Let’s say their adrenals are down, their kidneys are down, their
immune system is down, their thyroid is down, their nervous system
might be down, and their skin would test 280 percent on a scale of
100. Without muscle testing, you couldn’t get that kind of data.
“The
significance of the skin being at 280 is that now you find out where
the rest of the energy is going. For these people, genetically,
their skin wants to become dominant. It wants to take the leading
role. Frequently they don’t urinate very much—the skin is an
avenue of elimination. Respiratory systems also have a role in
elimination.
"So if you’re a metal and you have trouble losing
weight—not all metals do, but for those who do—what you’re apt
to find is that the skin has decided it’s doing all the
elimination. These people are constipated—their colon’s not
working well. They have edema—their kidneys aren’t working well.

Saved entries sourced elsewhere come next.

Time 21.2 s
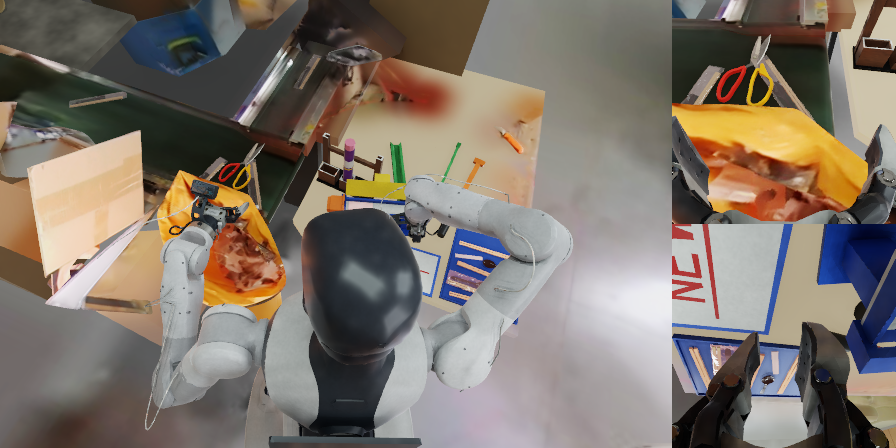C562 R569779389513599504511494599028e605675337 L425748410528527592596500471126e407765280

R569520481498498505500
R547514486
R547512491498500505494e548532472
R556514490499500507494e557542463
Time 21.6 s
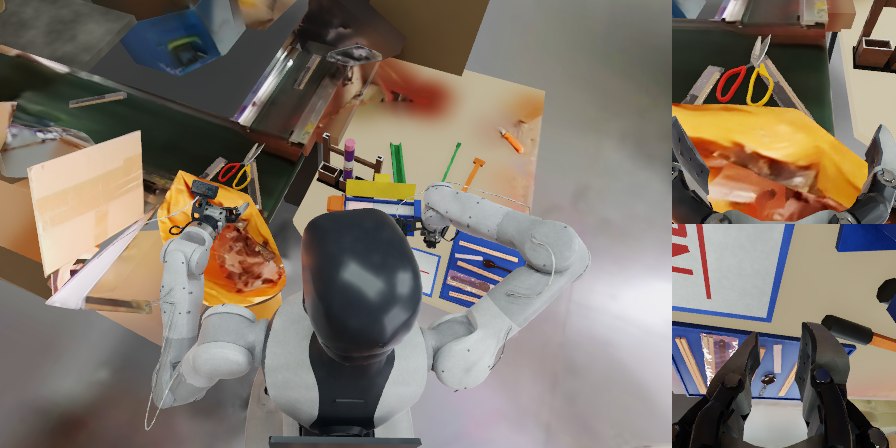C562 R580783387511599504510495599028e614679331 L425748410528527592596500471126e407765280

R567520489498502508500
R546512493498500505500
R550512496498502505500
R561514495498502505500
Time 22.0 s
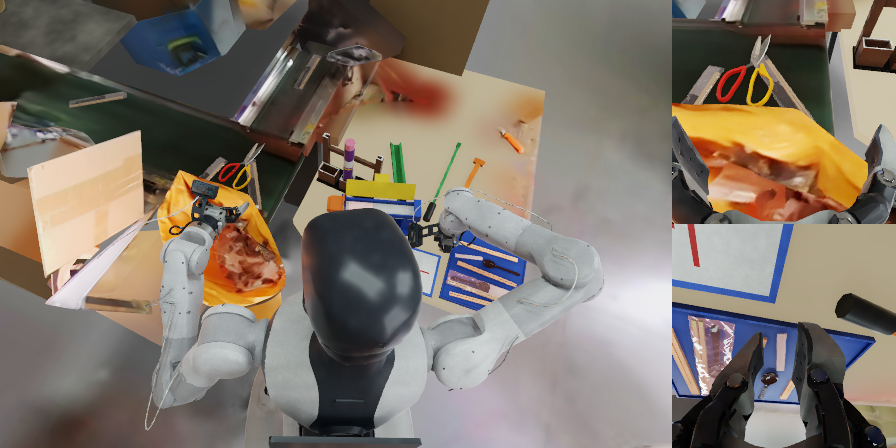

They have all kinds of respiratory problems, including potentially
chronic bronchitis and asthma, and head stuff, too—allergies—and then they wonder why they have excessive
skin.
“The
skin has said, ‘I’m taking all the energy, I’m doing all the
work—you guys don’t need the energy.’ No matter how much you
try to support these other systems, you’ve got an inner
programming that’s out of balance. A Chinese herbal combination
called ALC tweaks the body, right at the hypothalamus / pituitary
level, to say, ‘No, skin, you’re not doing this anymore.’
That’s what can happen to your adrenals, your kidneys, your lungs,
and everything else when you have your body out of balance. That’s
what I learned by studying Chinese perception.”